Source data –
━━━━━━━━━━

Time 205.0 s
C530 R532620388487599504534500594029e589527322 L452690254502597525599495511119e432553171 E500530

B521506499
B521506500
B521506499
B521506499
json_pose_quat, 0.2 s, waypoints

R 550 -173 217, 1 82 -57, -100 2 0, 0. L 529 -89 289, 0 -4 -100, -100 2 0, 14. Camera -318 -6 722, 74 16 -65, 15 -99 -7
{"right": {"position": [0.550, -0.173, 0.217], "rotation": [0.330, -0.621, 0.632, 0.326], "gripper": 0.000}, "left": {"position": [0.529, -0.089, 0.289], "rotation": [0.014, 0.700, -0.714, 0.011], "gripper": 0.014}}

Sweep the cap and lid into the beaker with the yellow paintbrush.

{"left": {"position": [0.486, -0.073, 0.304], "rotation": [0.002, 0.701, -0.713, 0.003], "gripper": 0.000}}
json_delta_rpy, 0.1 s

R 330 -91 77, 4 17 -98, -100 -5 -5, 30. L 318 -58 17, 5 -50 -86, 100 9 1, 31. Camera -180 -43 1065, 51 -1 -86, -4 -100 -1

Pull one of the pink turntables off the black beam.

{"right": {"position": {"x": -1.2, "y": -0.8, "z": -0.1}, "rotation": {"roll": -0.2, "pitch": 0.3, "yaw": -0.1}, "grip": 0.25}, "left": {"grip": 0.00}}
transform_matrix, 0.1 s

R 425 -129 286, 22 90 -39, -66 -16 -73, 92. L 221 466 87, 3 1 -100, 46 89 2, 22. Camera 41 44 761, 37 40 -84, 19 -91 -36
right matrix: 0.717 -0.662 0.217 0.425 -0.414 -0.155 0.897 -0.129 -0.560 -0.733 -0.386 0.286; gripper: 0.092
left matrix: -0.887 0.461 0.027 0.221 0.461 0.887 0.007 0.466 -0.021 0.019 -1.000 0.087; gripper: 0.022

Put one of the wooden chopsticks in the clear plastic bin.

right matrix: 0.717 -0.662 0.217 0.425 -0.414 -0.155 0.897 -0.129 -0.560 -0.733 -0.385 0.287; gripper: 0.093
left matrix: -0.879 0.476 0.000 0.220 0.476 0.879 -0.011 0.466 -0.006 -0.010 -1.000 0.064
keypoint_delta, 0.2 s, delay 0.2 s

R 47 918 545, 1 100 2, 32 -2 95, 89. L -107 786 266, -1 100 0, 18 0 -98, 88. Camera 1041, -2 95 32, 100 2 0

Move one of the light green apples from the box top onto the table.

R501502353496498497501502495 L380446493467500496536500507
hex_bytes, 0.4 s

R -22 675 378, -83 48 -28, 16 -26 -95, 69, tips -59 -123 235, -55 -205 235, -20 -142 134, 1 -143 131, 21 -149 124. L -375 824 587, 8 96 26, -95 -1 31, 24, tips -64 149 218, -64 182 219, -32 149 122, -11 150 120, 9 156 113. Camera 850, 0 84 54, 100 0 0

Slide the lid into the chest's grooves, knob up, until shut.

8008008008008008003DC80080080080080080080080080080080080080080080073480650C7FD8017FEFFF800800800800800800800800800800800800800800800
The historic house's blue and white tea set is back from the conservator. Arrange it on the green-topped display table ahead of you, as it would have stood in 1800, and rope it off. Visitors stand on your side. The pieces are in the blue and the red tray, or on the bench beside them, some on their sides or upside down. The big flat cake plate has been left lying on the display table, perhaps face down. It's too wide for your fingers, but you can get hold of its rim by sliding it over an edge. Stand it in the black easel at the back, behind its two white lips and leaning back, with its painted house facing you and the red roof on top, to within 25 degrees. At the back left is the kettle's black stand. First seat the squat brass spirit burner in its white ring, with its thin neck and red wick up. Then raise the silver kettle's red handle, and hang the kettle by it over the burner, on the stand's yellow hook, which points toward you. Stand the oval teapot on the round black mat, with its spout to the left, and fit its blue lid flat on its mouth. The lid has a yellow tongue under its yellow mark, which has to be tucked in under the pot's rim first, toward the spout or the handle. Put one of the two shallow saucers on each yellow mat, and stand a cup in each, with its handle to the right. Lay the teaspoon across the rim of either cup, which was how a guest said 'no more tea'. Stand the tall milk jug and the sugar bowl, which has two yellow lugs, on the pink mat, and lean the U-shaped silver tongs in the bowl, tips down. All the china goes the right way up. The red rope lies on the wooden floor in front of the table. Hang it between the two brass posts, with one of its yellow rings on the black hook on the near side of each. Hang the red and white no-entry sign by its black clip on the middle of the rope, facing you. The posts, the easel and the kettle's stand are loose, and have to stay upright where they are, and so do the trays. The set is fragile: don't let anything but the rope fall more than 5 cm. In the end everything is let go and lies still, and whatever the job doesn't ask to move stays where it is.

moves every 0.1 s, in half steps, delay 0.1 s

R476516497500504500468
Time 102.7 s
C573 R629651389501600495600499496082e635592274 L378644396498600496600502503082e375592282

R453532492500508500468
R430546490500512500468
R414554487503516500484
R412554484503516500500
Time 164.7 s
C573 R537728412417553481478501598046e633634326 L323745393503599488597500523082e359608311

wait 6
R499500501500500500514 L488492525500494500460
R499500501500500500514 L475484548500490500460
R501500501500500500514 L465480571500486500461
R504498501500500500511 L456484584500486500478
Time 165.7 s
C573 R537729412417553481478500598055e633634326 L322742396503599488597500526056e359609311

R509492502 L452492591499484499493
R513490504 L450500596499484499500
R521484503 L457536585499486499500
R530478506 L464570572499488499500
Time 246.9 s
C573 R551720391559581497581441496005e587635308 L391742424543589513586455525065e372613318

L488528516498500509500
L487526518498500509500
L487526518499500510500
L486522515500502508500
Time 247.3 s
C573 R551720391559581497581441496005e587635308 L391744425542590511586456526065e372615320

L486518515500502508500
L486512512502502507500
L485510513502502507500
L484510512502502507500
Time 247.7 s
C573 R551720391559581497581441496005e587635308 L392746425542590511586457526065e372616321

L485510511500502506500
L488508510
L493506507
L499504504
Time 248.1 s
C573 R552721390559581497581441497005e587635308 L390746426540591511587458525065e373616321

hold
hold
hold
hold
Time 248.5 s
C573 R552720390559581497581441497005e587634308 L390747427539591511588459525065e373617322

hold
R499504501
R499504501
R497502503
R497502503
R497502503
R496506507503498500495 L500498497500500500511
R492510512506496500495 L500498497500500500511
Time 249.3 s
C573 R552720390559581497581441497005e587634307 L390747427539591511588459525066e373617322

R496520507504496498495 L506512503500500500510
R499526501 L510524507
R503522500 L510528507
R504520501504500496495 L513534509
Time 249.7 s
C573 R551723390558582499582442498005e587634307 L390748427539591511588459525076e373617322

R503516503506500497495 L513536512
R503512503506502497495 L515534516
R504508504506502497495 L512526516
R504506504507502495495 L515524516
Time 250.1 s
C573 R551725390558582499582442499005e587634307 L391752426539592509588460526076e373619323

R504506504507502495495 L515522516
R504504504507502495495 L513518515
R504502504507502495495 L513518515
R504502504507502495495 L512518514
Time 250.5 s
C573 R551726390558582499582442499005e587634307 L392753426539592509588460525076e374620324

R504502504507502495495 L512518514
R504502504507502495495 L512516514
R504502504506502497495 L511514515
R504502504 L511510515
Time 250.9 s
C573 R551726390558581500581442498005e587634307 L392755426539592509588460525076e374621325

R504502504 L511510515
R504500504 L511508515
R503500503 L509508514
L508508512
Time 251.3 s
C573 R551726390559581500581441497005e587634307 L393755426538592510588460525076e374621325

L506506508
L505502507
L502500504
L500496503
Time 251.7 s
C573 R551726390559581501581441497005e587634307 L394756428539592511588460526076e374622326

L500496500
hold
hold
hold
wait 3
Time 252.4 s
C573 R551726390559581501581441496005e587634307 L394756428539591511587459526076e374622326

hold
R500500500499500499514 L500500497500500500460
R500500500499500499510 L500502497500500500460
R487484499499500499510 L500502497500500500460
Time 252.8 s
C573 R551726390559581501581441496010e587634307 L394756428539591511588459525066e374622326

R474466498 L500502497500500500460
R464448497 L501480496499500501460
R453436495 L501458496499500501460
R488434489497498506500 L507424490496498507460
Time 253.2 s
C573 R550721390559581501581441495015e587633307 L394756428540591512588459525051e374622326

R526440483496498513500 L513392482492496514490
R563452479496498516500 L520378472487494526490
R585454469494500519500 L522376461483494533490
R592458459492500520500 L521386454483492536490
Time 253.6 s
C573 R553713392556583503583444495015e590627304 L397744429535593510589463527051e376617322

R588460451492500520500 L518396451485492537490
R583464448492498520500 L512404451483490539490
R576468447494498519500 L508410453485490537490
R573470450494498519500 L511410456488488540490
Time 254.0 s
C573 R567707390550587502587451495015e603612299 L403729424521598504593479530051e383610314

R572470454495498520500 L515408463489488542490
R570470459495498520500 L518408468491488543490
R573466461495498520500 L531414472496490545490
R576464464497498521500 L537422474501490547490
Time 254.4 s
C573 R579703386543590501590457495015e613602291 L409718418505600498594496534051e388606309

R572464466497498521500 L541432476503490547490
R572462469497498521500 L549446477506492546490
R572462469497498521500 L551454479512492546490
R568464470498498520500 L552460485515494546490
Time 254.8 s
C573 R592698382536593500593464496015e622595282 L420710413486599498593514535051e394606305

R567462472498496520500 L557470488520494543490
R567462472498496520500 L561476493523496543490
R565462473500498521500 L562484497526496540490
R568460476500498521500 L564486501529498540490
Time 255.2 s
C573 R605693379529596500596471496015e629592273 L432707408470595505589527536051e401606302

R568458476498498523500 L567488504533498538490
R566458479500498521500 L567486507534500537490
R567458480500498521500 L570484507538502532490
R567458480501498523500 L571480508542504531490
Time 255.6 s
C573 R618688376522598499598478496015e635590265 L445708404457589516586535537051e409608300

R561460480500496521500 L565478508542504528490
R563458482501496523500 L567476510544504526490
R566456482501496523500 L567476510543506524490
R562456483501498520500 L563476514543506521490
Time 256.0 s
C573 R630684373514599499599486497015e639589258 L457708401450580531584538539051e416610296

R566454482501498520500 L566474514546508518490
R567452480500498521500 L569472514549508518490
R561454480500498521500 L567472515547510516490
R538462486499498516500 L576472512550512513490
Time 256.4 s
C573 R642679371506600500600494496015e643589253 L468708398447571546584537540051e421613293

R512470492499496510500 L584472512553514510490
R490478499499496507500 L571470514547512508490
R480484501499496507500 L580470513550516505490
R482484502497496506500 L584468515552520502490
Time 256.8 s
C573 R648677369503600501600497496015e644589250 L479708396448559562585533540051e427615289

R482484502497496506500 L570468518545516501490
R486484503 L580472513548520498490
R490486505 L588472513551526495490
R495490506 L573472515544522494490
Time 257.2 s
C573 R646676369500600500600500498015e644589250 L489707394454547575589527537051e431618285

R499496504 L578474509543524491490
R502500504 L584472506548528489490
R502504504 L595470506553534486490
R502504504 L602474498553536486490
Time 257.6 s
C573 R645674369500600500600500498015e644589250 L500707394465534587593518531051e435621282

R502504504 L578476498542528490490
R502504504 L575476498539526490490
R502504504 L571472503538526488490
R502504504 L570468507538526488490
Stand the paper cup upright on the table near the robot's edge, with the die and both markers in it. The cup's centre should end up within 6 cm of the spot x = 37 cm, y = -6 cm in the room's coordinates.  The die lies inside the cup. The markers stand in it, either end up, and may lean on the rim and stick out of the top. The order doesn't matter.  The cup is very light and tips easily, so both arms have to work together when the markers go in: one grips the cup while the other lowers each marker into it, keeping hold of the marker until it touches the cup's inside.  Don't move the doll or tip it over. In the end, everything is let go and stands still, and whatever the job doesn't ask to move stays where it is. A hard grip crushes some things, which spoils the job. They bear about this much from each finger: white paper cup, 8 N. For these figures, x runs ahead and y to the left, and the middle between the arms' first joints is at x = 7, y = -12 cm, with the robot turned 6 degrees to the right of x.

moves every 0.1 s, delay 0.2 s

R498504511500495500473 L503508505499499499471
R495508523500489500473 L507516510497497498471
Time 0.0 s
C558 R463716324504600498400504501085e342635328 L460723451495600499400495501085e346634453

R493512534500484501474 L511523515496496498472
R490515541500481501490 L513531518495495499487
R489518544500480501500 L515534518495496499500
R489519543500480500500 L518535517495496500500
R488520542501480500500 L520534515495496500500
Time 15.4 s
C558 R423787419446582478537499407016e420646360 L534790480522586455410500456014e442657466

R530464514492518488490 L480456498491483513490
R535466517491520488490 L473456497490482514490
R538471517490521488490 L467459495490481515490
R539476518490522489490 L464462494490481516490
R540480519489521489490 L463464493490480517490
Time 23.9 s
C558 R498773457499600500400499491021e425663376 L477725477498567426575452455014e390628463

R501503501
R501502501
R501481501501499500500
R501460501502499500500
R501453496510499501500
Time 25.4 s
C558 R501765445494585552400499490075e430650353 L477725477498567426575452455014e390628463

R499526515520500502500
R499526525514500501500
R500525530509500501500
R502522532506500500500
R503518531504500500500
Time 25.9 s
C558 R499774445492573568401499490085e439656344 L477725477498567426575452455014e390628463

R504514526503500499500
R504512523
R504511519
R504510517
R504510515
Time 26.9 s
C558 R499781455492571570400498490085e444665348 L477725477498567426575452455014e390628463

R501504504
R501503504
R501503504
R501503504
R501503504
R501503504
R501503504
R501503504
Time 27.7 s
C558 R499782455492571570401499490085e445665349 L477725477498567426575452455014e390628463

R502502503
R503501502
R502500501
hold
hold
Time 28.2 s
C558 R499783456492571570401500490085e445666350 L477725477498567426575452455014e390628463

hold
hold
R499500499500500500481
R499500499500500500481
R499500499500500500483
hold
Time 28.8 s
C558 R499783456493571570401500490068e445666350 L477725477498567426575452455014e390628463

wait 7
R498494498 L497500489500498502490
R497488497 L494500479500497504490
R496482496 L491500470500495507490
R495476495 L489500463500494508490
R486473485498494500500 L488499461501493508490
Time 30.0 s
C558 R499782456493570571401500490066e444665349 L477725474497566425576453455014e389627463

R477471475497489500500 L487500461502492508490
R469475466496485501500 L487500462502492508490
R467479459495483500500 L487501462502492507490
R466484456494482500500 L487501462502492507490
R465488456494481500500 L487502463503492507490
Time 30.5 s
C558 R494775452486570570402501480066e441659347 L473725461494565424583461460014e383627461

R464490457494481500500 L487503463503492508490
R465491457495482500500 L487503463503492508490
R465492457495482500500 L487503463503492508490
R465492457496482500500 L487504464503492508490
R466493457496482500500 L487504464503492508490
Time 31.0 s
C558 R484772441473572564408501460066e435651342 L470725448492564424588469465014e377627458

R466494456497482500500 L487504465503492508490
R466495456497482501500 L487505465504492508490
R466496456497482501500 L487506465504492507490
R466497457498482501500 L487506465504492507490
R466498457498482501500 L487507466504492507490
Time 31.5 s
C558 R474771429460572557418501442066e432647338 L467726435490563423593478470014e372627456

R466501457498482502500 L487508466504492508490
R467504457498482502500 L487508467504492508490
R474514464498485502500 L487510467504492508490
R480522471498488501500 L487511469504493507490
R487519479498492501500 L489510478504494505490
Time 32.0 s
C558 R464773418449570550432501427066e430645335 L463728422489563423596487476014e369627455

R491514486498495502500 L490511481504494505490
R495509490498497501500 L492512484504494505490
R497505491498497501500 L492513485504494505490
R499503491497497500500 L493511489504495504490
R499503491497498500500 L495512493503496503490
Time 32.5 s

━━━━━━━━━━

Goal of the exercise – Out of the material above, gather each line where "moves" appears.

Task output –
moves every 0.1 s, in half steps, delay 0.1 s
moves every 0.1 s, delay 0.2 s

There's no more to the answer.